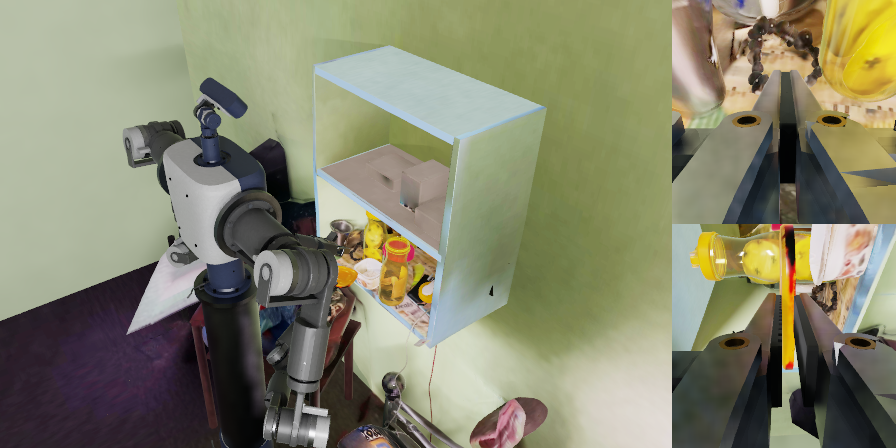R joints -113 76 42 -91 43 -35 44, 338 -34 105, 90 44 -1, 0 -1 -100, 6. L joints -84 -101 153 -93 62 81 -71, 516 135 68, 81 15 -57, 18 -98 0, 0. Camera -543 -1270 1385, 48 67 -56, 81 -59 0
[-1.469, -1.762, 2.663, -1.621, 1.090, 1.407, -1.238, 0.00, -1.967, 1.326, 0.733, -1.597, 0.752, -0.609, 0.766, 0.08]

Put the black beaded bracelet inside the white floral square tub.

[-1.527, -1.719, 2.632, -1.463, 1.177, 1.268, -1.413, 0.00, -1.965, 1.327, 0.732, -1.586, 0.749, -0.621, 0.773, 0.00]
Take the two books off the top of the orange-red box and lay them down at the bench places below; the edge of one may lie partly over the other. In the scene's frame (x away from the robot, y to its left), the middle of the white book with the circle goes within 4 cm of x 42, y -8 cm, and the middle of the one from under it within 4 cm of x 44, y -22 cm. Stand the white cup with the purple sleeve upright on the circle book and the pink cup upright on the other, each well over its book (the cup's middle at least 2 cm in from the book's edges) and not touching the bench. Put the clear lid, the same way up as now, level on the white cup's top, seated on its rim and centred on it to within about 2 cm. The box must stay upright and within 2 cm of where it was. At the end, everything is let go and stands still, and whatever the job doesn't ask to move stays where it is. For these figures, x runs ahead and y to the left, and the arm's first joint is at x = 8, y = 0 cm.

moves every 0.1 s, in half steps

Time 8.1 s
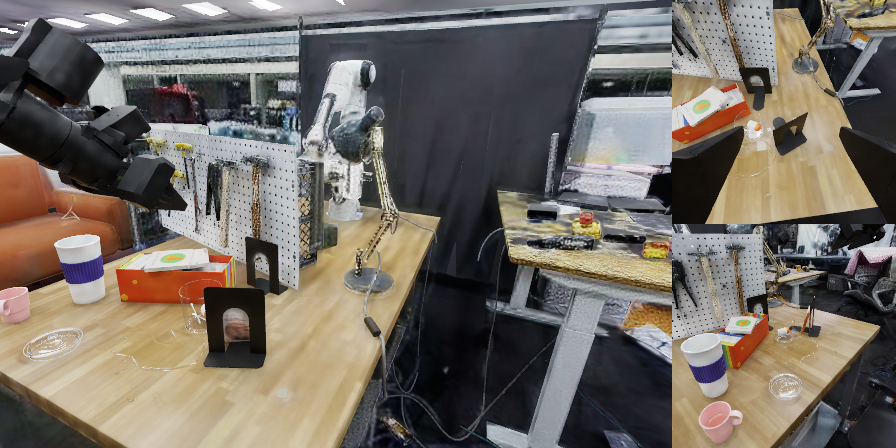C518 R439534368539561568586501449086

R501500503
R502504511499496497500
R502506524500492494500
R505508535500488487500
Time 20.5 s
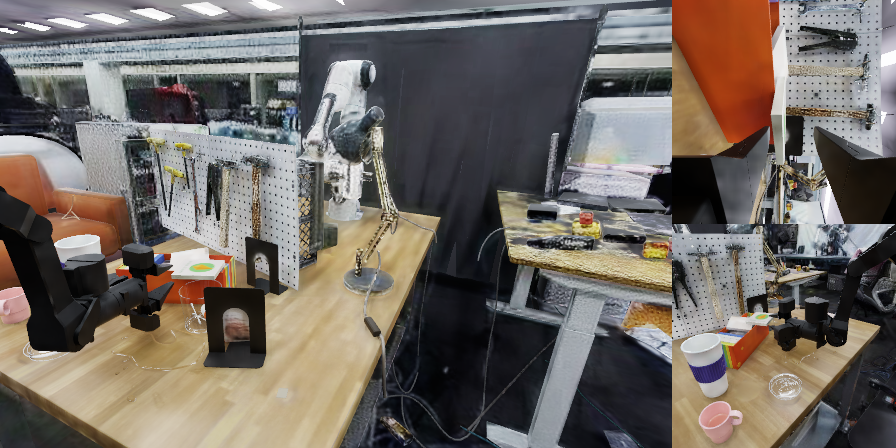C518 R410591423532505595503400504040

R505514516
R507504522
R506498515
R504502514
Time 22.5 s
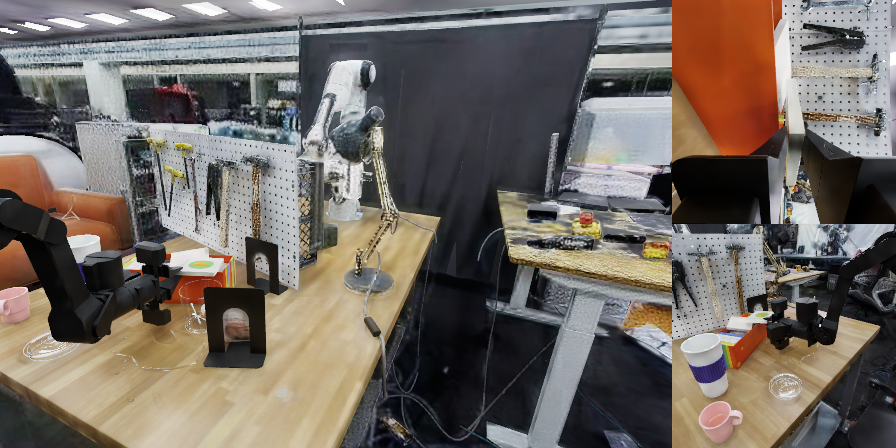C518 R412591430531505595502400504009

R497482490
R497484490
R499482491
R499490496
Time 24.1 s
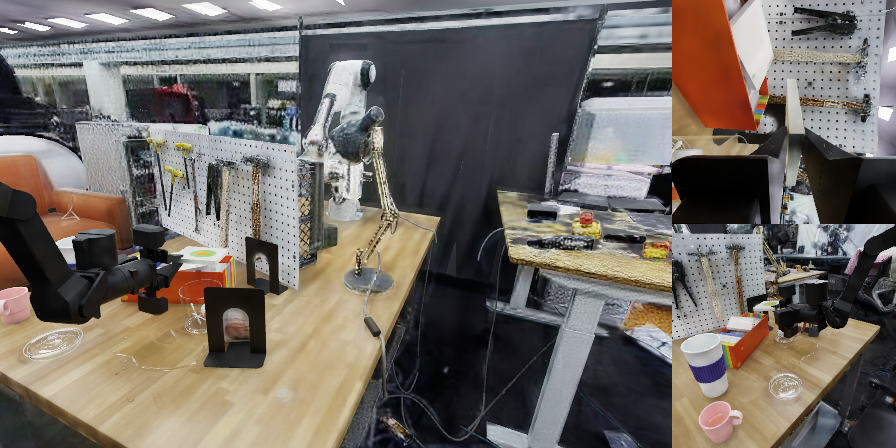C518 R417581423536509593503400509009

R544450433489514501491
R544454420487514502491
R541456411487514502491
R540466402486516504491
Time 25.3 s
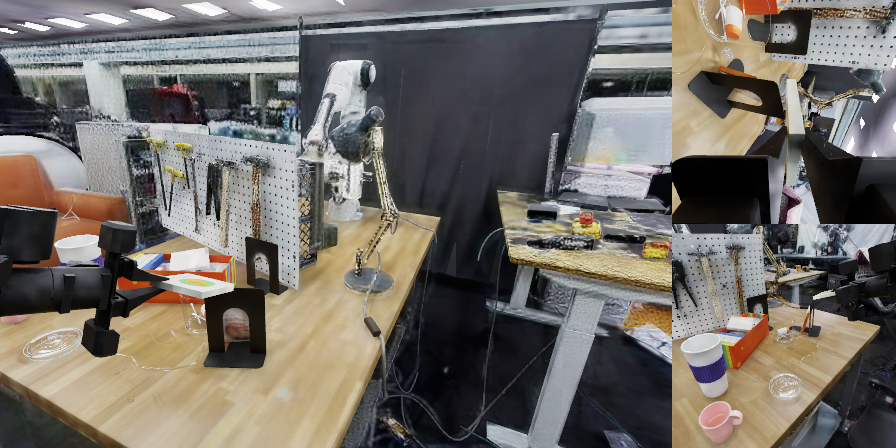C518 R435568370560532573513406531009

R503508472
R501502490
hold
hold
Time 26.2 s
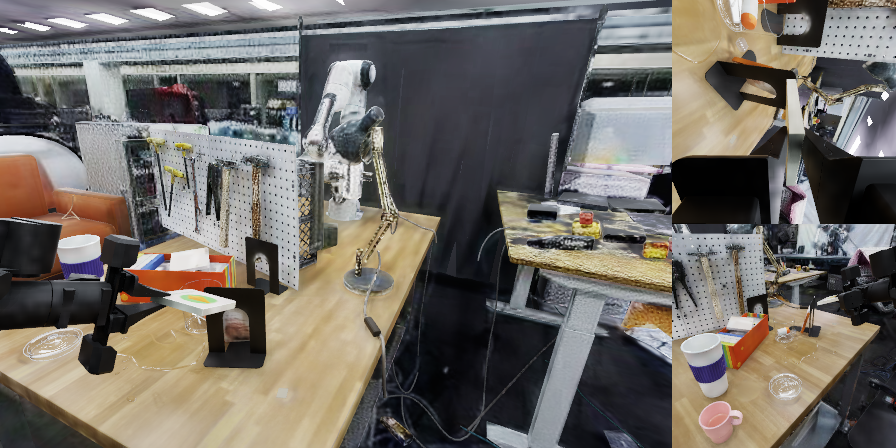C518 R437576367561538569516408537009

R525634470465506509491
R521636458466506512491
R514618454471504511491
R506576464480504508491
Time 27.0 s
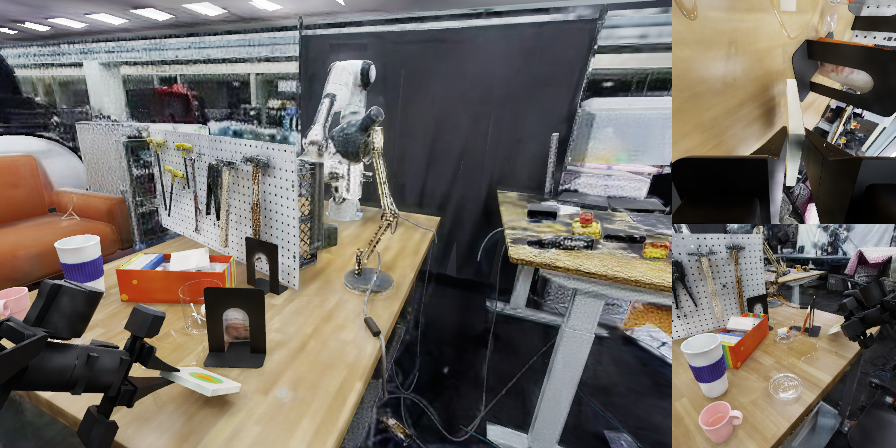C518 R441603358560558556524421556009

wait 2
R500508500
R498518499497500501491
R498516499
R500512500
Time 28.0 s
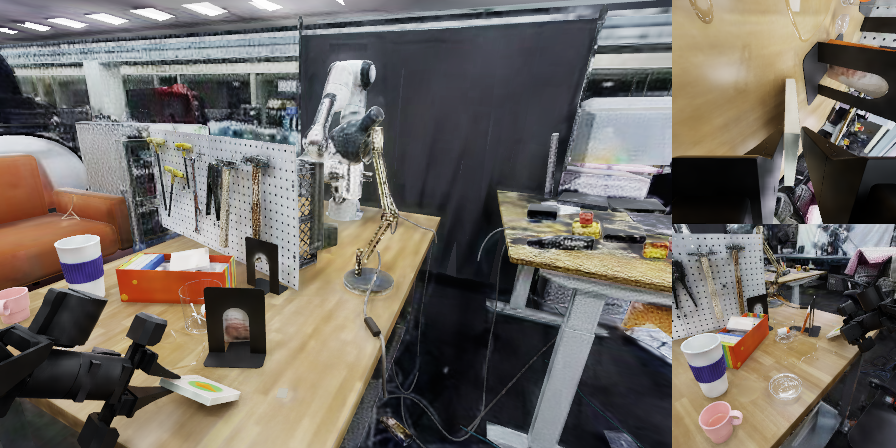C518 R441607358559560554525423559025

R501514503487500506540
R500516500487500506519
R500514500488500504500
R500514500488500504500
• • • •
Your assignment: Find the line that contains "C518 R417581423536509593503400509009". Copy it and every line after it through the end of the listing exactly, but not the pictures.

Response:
C518 R417581423536509593503400509009

R544450433489514501491
R544454420487514502491
R541456411487514502491
R540466402486516504491
Time 25.3 s
C518 R435568370560532573513406531009

R503508472
R501502490
hold
hold
Time 26.2 s
C518 R437576367561538569516408537009

R525634470465506509491
R521636458466506512491
R514618454471504511491
R506576464480504508491
Time 27.0 s
C518 R441603358560558556524421556009

wait 2
R500508500
R498518499497500501491
R498516499
R500512500
Time 28.0 s
C518 R441607358559560554525423559025

R501514503487500506540
R500516500487500506519
R500514500488500504500
R500514500488500504500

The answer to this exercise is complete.